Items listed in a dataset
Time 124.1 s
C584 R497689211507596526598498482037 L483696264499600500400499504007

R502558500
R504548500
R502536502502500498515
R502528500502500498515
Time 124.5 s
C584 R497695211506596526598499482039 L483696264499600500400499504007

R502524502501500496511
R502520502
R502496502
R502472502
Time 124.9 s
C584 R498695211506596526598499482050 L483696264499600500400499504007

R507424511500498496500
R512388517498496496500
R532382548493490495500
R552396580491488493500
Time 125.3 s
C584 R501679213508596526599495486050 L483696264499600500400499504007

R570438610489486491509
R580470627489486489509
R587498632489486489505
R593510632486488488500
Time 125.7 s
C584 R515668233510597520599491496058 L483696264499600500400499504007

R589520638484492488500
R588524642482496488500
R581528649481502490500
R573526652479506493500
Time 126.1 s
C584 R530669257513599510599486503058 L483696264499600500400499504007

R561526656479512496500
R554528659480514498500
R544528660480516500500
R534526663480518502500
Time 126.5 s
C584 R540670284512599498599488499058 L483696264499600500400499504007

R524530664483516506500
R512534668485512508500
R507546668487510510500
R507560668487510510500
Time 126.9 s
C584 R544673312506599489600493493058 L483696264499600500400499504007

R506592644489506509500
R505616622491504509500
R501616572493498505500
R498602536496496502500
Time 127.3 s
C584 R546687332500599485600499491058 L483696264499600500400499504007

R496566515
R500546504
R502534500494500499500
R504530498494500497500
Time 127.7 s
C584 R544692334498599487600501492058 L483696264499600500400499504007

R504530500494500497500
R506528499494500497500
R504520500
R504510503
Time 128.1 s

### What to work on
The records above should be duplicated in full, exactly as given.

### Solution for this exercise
Time 124.1 s
C584 R497689211507596526598498482037 L483696264499600500400499504007

R502558500
R504548500
R502536502502500498515
R502528500502500498515
Time 124.5 s
C584 R497695211506596526598499482039 L483696264499600500400499504007

R502524502501500496511
R502520502
R502496502
R502472502
Time 124.9 s
C584 R498695211506596526598499482050 L483696264499600500400499504007

R507424511500498496500
R512388517498496496500
R532382548493490495500
R552396580491488493500
Time 125.3 s
C584 R501679213508596526599495486050 L483696264499600500400499504007

R570438610489486491509
R580470627489486489509
R587498632489486489505
R593510632486488488500
Time 125.7 s
C584 R515668233510597520599491496058 L483696264499600500400499504007

R589520638484492488500
R588524642482496488500
R581528649481502490500
R573526652479506493500
Time 126.1 s
C584 R530669257513599510599486503058 L483696264499600500400499504007

R561526656479512496500
R554528659480514498500
R544528660480516500500
R534526663480518502500
Time 126.5 s
C584 R540670284512599498599488499058 L483696264499600500400499504007

R524530664483516506500
R512534668485512508500
R507546668487510510500
R507560668487510510500
Time 126.9 s
C584 R544673312506599489600493493058 L483696264499600500400499504007

R506592644489506509500
R505616622491504509500
R501616572493498505500
R498602536496496502500
Time 127.3 s
C584 R546687332500599485600499491058 L483696264499600500400499504007

R496566515
R500546504
R502534500494500499500
R504530498494500497500
Time 127.7 s
C584 R544692334498599487600501492058 L483696264499600500400499504007

R504530500494500497500
R506528499494500497500
R504520500
R504510503
Time 128.1 s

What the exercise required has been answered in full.